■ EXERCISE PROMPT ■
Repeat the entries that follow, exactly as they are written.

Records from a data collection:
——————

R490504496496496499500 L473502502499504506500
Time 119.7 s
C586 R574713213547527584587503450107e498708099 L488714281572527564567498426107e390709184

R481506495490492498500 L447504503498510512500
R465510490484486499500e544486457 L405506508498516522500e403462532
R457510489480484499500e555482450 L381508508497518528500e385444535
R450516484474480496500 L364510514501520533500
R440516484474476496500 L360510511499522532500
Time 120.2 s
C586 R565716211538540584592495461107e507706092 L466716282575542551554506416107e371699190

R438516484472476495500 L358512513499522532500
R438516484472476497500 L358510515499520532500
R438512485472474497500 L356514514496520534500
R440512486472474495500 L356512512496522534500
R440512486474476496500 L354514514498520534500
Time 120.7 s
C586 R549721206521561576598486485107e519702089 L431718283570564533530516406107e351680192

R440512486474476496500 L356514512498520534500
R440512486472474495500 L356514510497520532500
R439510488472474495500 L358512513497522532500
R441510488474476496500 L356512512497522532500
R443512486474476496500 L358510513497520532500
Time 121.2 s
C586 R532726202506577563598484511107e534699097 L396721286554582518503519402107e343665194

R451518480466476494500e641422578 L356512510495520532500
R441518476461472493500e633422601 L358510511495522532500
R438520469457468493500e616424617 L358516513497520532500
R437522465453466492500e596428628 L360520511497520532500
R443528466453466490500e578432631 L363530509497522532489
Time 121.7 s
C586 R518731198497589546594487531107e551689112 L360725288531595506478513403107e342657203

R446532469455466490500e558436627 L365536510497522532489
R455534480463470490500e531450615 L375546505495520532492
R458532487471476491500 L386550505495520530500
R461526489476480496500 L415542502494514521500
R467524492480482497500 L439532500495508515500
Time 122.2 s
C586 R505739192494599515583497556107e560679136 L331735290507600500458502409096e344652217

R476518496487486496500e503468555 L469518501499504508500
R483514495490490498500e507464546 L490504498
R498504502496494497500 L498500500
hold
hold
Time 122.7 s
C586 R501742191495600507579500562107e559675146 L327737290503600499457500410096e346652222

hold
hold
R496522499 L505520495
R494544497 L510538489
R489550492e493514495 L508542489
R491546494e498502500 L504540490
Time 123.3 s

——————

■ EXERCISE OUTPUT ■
R490504496496496499500 L473502502499504506500
Time 119.7 s
C586 R574713213547527584587503450107e498708099 L488714281572527564567498426107e390709184

R481506495490492498500 L447504503498510512500
R465510490484486499500e544486457 L405506508498516522500e403462532
R457510489480484499500e555482450 L381508508497518528500e385444535
R450516484474480496500 L364510514501520533500
R440516484474476496500 L360510511499522532500
Time 120.2 s
C586 R565716211538540584592495461107e507706092 L466716282575542551554506416107e371699190

R438516484472476495500 L358512513499522532500
R438516484472476497500 L358510515499520532500
R438512485472474497500 L356514514496520534500
R440512486472474495500 L356512512496522534500
R440512486474476496500 L354514514498520534500
Time 120.7 s
C586 R549721206521561576598486485107e519702089 L431718283570564533530516406107e351680192

R440512486474476496500 L356514512498520534500
R440512486472474495500 L356514510497520532500
R439510488472474495500 L358512513497522532500
R441510488474476496500 L356512512497522532500
R443512486474476496500 L358510513497520532500
Time 121.2 s
C586 R532726202506577563598484511107e534699097 L396721286554582518503519402107e343665194

R451518480466476494500e641422578 L356512510495520532500
R441518476461472493500e633422601 L358510511495522532500
R438520469457468493500e616424617 L358516513497520532500
R437522465453466492500e596428628 L360520511497520532500
R443528466453466490500e578432631 L363530509497522532489
Time 121.7 s
C586 R518731198497589546594487531107e551689112 L360725288531595506478513403107e342657203

R446532469455466490500e558436627 L365536510497522532489
R455534480463470490500e531450615 L375546505495520532492
R458532487471476491500 L386550505495520530500
R461526489476480496500 L415542502494514521500
R467524492480482497500 L439532500495508515500
Time 122.2 s
C586 R505739192494599515583497556107e560679136 L331735290507600500458502409096e344652217

R476518496487486496500e503468555 L469518501499504508500
R483514495490490498500e507464546 L490504498
R498504502496494497500 L498500500
hold
hold
Time 122.7 s
C586 R501742191495600507579500562107e559675146 L327737290503600499457500410096e346652222

hold
hold
R496522499 L505520495
R494544497 L510538489
R489550492e493514495 L508542489
R491546494e498502500 L504540490
Time 123.3 s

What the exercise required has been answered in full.